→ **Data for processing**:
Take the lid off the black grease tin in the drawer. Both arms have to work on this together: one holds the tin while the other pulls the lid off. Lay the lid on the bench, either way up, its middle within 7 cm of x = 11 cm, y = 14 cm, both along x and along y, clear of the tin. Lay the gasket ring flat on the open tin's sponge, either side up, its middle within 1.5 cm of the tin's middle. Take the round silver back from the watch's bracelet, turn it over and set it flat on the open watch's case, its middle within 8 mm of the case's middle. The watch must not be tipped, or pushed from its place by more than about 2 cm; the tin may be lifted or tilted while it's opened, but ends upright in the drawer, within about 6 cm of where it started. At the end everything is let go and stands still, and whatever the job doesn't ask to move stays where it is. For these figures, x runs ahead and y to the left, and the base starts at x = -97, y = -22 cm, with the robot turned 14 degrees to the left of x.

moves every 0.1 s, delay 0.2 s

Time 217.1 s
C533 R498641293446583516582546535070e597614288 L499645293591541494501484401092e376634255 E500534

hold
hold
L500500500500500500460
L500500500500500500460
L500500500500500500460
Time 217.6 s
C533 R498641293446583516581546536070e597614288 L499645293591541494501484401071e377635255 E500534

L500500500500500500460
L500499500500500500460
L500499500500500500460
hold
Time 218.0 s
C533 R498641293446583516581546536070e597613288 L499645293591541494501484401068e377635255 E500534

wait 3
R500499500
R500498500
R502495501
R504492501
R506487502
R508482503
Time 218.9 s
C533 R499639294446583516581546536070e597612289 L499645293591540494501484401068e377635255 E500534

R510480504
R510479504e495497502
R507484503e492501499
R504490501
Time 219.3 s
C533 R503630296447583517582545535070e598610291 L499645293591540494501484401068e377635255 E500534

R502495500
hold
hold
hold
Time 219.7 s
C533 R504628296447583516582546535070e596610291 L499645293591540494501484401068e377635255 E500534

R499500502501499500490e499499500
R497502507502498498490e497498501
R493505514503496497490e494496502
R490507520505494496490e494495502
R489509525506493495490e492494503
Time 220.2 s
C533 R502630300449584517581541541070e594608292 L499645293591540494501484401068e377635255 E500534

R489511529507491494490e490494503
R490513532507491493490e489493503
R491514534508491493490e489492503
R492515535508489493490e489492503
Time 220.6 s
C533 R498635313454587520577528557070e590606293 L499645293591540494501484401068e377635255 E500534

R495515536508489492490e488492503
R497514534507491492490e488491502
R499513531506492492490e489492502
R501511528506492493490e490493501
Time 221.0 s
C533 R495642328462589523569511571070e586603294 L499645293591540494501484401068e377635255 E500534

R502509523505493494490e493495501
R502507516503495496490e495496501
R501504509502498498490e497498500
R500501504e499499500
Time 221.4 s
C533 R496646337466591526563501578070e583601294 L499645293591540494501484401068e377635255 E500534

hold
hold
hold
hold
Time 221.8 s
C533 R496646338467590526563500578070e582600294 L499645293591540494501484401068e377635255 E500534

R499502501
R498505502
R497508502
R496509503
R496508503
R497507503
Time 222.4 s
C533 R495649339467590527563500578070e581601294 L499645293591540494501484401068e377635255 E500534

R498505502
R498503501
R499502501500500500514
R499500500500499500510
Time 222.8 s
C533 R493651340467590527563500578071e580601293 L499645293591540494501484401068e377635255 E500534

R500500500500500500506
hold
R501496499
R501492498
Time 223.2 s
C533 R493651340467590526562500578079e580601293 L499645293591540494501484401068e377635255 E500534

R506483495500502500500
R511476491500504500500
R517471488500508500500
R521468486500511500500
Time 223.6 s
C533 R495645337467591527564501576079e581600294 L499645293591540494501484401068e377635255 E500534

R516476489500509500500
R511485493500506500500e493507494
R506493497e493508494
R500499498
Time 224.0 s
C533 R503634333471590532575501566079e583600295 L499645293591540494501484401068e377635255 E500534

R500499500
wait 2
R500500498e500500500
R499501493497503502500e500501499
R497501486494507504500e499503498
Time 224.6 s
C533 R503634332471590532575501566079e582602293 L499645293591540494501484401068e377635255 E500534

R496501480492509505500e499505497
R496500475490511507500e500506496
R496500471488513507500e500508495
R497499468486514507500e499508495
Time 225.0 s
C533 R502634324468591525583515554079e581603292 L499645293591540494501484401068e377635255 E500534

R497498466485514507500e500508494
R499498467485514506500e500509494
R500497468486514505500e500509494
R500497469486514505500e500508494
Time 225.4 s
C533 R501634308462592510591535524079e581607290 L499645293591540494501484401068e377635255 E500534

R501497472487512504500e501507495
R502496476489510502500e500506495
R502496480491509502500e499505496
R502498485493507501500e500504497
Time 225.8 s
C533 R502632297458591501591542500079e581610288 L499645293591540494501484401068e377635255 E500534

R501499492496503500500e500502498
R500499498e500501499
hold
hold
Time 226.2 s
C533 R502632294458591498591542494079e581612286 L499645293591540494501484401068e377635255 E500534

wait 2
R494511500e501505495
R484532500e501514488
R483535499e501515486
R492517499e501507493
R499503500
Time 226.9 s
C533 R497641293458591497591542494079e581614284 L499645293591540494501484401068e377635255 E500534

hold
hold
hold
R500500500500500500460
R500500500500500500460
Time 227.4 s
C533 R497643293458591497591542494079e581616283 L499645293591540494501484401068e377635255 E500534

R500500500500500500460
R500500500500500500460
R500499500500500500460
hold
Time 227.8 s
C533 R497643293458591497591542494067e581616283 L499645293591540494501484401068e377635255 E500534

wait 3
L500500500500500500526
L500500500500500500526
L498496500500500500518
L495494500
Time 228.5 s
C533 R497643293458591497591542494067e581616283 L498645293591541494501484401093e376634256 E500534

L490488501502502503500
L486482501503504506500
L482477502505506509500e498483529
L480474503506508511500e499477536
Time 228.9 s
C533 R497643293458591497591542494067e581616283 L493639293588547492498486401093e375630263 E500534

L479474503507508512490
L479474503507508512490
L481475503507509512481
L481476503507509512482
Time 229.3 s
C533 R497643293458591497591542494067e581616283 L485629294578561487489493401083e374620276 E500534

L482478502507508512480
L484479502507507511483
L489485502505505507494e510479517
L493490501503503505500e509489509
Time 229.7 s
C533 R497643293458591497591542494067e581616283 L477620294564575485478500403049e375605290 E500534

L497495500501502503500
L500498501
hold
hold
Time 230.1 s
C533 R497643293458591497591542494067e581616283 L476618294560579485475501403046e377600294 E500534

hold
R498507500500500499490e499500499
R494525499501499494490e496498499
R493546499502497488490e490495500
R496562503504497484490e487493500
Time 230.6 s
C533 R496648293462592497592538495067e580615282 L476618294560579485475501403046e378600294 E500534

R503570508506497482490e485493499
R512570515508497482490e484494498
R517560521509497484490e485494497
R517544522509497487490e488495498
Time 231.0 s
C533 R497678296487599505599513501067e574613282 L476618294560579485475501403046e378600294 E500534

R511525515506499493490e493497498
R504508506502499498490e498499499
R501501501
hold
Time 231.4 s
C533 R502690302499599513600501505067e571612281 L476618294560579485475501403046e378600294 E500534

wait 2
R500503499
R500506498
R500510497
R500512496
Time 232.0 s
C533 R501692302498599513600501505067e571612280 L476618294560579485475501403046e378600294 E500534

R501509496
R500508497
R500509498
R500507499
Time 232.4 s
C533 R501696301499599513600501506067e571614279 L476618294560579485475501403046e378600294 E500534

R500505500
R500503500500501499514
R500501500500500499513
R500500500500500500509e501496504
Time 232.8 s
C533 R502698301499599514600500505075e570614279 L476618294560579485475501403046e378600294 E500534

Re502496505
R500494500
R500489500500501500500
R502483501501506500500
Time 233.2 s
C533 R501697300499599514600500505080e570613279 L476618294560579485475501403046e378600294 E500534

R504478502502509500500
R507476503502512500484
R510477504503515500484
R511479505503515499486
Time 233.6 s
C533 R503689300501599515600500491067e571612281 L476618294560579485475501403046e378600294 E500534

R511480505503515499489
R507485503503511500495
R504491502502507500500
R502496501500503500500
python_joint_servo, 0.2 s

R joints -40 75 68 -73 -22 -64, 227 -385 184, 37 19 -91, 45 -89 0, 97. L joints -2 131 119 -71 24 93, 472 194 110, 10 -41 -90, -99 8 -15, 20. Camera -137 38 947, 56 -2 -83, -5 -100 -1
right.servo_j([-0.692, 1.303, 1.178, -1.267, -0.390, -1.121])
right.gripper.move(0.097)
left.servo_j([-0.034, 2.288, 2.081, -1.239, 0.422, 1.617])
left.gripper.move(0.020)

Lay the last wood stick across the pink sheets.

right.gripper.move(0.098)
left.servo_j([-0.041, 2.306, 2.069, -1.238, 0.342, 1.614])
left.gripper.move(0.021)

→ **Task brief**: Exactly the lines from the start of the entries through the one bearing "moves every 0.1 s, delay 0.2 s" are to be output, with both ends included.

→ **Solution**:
Take the lid off the black grease tin in the drawer. Both arms have to work on this together: one holds the tin while the other pulls the lid off. Lay the lid on the bench, either way up, its middle within 7 cm of x = 11 cm, y = 14 cm, both along x and along y, clear of the tin. Lay the gasket ring flat on the open tin's sponge, either side up, its middle within 1.5 cm of the tin's middle. Take the round silver back from the watch's bracelet, turn it over and set it flat on the open watch's case, its middle within 8 mm of the case's middle. The watch must not be tipped, or pushed from its place by more than about 2 cm; the tin may be lifted or tilted while it's opened, but ends upright in the drawer, within about 6 cm of where it started. At the end everything is let go and stands still, and whatever the job doesn't ask to move stays where it is. For these figures, x runs ahead and y to the left, and the base starts at x = -97, y = -22 cm, with the robot turned 14 degrees to the left of x.

moves every 0.1 s, delay 0.2 s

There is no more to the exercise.